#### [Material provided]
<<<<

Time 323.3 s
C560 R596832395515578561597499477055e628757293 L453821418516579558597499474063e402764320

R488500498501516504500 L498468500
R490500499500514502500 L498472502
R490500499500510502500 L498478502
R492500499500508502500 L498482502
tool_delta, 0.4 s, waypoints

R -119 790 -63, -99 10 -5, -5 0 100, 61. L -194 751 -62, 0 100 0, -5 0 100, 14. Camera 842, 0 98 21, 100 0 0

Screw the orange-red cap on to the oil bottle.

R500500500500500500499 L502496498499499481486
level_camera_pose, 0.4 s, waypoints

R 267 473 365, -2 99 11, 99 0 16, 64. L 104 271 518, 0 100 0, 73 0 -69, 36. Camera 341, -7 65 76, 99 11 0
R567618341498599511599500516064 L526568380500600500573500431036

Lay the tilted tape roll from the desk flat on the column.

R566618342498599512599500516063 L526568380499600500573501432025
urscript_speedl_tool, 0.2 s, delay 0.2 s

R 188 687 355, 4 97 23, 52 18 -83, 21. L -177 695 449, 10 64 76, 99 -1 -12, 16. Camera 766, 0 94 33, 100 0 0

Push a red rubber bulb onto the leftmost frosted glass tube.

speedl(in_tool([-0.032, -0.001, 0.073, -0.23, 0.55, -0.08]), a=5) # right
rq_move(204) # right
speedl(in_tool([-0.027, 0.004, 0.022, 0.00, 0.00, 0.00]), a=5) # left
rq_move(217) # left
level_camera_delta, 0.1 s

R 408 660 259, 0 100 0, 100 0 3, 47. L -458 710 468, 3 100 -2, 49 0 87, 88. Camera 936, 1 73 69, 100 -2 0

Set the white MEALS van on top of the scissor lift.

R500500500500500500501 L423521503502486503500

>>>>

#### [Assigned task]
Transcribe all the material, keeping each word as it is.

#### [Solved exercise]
Time 323.3 s
C560 R596832395515578561597499477055e628757293 L453821418516579558597499474063e402764320

R488500498501516504500 L498468500
R490500499500514502500 L498472502
R490500499500510502500 L498478502
R492500499500508502500 L498482502
tool_delta, 0.4 s, waypoints

R -119 790 -63, -99 10 -5, -5 0 100, 61. L -194 751 -62, 0 100 0, -5 0 100, 14. Camera 842, 0 98 21, 100 0 0

Screw the orange-red cap on to the oil bottle.

R500500500500500500499 L502496498499499481486
level_camera_pose, 0.4 s, waypoints

R 267 473 365, -2 99 11, 99 0 16, 64. L 104 271 518, 0 100 0, 73 0 -69, 36. Camera 341, -7 65 76, 99 11 0
R567618341498599511599500516064 L526568380500600500573500431036

Lay the tilted tape roll from the desk flat on the column.

R566618342498599512599500516063 L526568380499600500573501432025
urscript_speedl_tool, 0.2 s, delay 0.2 s

R 188 687 355, 4 97 23, 52 18 -83, 21. L -177 695 449, 10 64 76, 99 -1 -12, 16. Camera 766, 0 94 33, 100 0 0

Push a red rubber bulb onto the leftmost frosted glass tube.

speedl(in_tool([-0.032, -0.001, 0.073, -0.23, 0.55, -0.08]), a=5) # right
rq_move(204) # right
speedl(in_tool([-0.027, 0.004, 0.022, 0.00, 0.00, 0.00]), a=5) # left
rq_move(217) # left
level_camera_delta, 0.1 s

R 408 660 259, 0 100 0, 100 0 3, 47. L -458 710 468, 3 100 -2, 49 0 87, 88. Camera 936, 1 73 69, 100 -2 0

Set the white MEALS van on top of the scissor lift.

R500500500500500500501 L423521503502486503500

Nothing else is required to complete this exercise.